The curatorial team wanted to make several interventions into the study of family photography in Canada through this exhibition. The Family Camera aspired to tell a multiplicity of stories and to explore many approaches to both photography and the idea of family. It did not claim to represent a community or nation. The works presented in the exhibition were selected from those people who participated in the early collecting efforts of The Family Camera Network. At same time, there was a desire to represent marginalized people and their experiences in ways that were normalized in the exhibit narrative and that resisted simplistic, celebratory discourses of Canadian multiculturalism and diversity. The Family Camera sought to show visitors that family photographs are not simply photographic images, but that they can be any object or document that may occupy a domestic space and is infused with familial meaning. It acknowledged that families are not only connected by blood, but can also be chosen. It considered what family archives can tell us about the significant role of the state in family formation, and by extension which family photos could and could not be taken because of state policies. The Family Camera broke away from popular conceptions that family photos are boring, nostalgic, or simply amateur, by demonstrating how snapshots are not only personally, but also politically, socially, and culturally significant. It asserted that family photographs do not simply document family history but rather are productive agents that have shaped ideas of identity and understandings of family. It acknowledged that for some families, photography is not the only method of preserving family history. Finally, it resisted the idea that family photography is universal by presenting the genre as a shared cultural practice that is experienced differently.

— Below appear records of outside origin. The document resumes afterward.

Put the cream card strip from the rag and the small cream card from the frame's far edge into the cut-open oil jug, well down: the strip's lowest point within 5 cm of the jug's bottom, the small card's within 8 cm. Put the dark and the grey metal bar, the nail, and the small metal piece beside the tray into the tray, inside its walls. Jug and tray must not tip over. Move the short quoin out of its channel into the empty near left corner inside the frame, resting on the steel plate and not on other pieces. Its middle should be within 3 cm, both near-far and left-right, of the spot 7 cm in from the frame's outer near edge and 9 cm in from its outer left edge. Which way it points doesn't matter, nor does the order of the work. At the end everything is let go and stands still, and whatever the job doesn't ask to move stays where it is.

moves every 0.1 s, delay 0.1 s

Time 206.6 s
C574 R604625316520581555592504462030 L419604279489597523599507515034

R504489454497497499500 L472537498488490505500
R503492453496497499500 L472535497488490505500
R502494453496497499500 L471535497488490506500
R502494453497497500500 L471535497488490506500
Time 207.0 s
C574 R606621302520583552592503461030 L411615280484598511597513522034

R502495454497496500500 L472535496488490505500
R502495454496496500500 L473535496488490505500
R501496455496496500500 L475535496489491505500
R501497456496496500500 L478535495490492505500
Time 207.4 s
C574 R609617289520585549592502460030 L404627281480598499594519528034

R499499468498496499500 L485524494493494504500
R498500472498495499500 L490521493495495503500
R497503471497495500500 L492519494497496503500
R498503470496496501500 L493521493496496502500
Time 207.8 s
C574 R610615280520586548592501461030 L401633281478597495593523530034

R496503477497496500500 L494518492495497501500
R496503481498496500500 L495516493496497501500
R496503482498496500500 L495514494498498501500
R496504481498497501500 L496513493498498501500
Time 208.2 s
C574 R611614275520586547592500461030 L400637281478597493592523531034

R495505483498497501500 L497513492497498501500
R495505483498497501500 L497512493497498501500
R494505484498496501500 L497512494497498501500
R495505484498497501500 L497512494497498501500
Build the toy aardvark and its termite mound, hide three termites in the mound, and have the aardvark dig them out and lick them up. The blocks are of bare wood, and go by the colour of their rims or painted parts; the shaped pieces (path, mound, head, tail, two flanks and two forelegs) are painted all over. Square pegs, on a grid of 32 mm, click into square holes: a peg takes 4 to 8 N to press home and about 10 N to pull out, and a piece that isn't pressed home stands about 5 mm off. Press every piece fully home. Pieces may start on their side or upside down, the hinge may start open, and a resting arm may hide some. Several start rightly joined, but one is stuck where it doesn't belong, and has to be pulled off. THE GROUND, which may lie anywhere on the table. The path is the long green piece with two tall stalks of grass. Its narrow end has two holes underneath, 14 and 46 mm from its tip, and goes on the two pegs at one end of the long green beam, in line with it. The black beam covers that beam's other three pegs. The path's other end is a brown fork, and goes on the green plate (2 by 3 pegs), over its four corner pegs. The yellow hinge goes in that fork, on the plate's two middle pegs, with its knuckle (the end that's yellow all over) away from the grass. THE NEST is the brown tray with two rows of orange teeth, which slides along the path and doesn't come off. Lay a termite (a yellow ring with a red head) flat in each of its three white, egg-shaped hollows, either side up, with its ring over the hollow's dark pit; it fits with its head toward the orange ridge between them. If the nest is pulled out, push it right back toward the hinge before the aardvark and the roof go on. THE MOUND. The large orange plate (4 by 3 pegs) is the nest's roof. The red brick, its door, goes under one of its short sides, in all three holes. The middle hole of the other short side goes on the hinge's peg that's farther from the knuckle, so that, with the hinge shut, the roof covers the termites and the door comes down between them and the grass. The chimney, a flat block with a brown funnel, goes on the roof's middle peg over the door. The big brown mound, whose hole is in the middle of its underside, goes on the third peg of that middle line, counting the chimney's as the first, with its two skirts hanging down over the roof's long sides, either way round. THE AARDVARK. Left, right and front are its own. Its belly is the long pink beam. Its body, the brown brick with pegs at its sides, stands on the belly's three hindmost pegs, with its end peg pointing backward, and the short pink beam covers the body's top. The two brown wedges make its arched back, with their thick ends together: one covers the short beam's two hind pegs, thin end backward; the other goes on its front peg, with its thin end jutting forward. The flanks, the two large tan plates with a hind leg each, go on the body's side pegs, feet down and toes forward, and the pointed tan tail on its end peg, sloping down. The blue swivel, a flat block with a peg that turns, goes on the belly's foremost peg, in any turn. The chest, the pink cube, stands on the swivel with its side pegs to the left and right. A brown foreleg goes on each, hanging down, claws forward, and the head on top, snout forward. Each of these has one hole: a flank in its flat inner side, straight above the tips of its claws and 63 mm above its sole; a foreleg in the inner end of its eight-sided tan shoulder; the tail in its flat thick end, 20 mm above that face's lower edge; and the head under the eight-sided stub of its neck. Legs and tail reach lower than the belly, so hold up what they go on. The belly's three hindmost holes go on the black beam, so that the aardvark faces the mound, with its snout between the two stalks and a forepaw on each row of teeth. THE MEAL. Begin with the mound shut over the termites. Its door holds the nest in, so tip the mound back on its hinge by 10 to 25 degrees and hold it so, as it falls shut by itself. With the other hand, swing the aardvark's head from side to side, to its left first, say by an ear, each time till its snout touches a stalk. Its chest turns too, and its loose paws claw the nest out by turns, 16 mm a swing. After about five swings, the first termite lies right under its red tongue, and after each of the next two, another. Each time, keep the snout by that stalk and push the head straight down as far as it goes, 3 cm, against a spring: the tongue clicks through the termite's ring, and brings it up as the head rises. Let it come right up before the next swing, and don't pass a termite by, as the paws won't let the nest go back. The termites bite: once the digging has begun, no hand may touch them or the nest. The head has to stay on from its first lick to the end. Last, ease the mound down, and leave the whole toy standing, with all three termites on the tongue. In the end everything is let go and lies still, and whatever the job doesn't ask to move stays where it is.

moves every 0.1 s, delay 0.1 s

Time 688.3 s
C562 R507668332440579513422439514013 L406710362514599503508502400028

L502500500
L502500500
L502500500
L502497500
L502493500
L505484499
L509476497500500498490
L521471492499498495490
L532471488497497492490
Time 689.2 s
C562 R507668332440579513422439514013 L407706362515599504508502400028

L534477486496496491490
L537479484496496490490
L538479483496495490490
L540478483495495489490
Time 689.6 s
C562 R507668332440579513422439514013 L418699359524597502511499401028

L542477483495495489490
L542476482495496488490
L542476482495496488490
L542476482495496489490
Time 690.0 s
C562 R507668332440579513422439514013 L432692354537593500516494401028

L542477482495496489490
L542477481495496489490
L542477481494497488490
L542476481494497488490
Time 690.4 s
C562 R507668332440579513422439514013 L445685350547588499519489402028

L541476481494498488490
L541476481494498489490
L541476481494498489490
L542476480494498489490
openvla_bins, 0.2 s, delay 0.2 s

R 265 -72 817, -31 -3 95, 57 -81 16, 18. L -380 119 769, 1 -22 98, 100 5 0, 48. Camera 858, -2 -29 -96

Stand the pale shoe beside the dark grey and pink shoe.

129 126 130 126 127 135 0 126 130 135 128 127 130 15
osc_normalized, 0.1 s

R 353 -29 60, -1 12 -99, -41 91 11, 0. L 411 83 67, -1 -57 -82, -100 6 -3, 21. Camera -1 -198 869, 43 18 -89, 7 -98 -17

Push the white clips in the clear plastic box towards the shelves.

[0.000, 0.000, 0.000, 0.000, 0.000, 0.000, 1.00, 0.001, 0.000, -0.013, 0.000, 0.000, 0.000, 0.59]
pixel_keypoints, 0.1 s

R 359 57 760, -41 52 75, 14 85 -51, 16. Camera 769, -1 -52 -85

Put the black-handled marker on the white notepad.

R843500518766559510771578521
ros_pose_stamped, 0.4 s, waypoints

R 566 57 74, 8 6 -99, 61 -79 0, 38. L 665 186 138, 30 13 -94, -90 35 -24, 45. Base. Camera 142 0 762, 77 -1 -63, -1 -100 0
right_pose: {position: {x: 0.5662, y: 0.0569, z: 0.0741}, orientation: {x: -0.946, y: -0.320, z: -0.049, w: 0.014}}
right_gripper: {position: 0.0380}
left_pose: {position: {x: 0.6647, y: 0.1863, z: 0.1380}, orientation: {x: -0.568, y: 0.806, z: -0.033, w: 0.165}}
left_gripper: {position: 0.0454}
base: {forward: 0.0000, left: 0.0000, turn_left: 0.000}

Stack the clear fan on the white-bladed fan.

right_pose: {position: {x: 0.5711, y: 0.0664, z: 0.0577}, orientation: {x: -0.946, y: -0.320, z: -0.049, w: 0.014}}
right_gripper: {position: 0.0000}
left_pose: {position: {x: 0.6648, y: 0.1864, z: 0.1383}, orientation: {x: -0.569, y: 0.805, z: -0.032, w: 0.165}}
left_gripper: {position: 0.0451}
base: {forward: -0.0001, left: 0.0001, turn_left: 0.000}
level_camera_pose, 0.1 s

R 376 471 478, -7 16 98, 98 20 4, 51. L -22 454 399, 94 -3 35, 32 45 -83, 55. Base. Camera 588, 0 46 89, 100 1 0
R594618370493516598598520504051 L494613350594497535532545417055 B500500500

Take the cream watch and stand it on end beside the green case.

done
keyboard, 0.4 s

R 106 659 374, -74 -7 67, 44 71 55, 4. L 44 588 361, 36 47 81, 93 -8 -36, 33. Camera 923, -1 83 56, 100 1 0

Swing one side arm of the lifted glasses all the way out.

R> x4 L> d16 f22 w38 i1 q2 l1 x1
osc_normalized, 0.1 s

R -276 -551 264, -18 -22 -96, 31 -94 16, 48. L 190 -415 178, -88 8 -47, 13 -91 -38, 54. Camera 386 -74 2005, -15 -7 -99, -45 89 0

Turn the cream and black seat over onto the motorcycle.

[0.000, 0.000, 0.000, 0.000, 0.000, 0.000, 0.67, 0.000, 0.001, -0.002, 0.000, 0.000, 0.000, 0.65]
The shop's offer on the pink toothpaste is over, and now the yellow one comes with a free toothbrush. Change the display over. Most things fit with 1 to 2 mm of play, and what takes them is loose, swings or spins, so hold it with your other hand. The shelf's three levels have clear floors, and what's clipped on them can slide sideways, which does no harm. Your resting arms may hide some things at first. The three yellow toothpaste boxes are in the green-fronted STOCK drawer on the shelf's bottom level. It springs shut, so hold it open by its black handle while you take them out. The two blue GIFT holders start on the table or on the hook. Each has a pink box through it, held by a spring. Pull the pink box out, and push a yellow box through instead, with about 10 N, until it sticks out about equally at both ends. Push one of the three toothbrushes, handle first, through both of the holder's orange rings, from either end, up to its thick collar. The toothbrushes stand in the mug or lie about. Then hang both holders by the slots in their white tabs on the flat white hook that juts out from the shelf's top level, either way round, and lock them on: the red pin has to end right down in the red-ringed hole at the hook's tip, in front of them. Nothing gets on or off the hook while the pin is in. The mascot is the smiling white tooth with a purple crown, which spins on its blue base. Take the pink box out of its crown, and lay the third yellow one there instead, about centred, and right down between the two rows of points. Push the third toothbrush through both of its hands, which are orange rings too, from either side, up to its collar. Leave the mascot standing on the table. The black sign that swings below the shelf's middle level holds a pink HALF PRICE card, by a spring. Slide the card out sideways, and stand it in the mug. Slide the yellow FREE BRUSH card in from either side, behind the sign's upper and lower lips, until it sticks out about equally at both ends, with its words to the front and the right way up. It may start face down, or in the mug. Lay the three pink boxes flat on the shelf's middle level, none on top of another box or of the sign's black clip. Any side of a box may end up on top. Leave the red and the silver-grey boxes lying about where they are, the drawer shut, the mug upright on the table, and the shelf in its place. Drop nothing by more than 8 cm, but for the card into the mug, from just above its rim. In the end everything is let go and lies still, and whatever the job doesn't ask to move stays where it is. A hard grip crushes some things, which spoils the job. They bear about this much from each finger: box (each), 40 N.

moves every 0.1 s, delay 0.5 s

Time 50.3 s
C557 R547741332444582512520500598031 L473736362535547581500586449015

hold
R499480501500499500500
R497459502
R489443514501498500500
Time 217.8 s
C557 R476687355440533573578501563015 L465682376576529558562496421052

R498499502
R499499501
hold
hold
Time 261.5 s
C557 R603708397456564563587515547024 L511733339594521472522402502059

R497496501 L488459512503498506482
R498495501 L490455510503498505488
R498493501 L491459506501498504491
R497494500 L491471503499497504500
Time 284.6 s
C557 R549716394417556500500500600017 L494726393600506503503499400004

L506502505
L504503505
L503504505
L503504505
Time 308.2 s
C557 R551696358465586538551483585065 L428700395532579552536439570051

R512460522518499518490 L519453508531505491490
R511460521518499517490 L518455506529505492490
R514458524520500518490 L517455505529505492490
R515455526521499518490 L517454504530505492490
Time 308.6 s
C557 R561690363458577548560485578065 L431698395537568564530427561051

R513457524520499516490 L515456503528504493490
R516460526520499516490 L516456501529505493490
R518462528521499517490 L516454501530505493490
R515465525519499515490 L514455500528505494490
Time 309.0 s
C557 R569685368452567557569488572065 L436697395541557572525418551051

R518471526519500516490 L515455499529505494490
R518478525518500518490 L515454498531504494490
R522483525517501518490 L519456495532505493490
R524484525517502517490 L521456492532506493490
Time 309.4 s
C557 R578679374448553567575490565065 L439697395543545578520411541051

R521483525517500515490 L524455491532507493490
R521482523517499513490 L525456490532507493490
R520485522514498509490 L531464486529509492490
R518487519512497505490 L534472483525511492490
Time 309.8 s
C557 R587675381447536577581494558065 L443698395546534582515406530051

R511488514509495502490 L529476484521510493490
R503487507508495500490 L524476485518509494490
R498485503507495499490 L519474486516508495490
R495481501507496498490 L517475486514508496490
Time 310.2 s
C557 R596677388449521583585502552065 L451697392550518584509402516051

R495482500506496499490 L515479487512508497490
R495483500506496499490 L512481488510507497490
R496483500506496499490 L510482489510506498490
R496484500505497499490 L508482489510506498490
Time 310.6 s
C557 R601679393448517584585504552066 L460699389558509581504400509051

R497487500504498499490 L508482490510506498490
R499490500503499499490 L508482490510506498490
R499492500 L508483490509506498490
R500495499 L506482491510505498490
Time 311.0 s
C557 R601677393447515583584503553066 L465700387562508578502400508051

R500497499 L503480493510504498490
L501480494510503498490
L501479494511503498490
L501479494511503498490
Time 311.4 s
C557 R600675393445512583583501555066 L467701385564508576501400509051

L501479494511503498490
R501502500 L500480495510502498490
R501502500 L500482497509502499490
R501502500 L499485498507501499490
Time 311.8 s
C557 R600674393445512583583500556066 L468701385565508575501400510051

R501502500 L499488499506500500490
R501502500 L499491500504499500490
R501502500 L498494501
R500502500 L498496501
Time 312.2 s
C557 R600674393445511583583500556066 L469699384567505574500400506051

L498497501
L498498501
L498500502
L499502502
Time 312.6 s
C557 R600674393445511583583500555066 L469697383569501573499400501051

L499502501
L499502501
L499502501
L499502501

The Family Camera was a thematic exhibition that considered the social, political, and technological influences that impact how we conceptualize and represent family. The five sections could be viewed in any order.
On the Move
The heart of the exhibition was a section entitled, “On the Move,” which explored how, in the 20th century, family photography evolved in a world of increased mobility. The photographs featured in this section included departure and arrival images; snapshots that capture experiences of migration and settling into new communities; albums and photographs used in the adoption process; and a wall featuring over a century of tourist photos of Niagara Falls that was hung salon-style. Other examples showed how family photos move when people cannot―through the mail, hand-delivered on someone’s behalf, or shared through social media. In some frames, visitors could see the front and back of an image including the hand-written notes that attempted to create a familial intimacy and strengthen bonds between family members separated by geographic distance. Born-digital images were presented in their original formats on digital screens. This section helped to illustrate how the stories behind seemingly ordinary images can reveal complex emotions and experiences of mobility.
Cameras for the Family
The exhibition explored how photography became an integral part of family life through a partial chronology of “cameras for the family.” Rather than the professional level, high-end cameras often included in photography exhibits, this display focused on cameras that were cheap, mass produced, and accessible to a wide audience. For example, the display included box cameras, folding cameras, Bakelite cameras, Polaroid cameras, and toy cameras. It also included cameras that could be ordered through the mail using a few cereal box tops and a small shipping and handling fee, as well as disposable cameras often used for travel and family events. The timeline ended with a consideration of the changes brought about by digital cameras and the smart phone, which have profoundly impacted the practice of making family photos. The cameras were juxtaposed with reproductions of vintage ads to show how advertising played an instructive role in teaching consumers how to compose the perfect snapshot.
Snapshots Don’t Grow Up
“Snapshots don’t grow up” was a section that explored popular visual tropes used to represent childhood in family photography: the baby photo, the birthday photo, photos of girls with their dolls, and Christmas snapshots. As scholars such as Nancy Martha West have noted, early Kodak advertisements tapped into sentimentality and nostalgia and urged parents to capture childhood through photography. They showed parents composing and taking photographs of “Kodak moments.” This served to instruct consumers how to do the same, resulting in familiar scenes that often reinforced gender norms, as well as helping to establish visual conventions that persist to this day. The photos in this section were juxtaposed with reproductions of similar Kodak ads to invite viewers to think about how popular culture, and more specifically Kodak marketing, has helped to produce and normalize specific representations of family and childhood in family photo collections. Some images in this section revealed conventions breaking down, since children are not always willing subjects.
State of Family
While snapshots are seemingly ubiquitous, the curators wanted to acknowledge the role of the State on how families are formed, experienced, brought together, torn apart, and represented. Snapshots offer the most popular, affordable, and accessible way for us to see and understand our domestic lives. But sometimes state policy determines which photos can be taken, who gets recognized as a family, and therefore what a family photograph looks like. Without snapshots, marginalized communities may insert official photographs into their family archives, linking national and global histories with personal memories, reframing official images and creating archives that reimagine the family. At the same time, their own family snapshots challenge official images preserved in state archives. “State of Family,” explored the impact of residential school system, 20th century immigration policy, and Canadian marriage equality laws through press photos, personal photos, and official documents that have become part of family archives.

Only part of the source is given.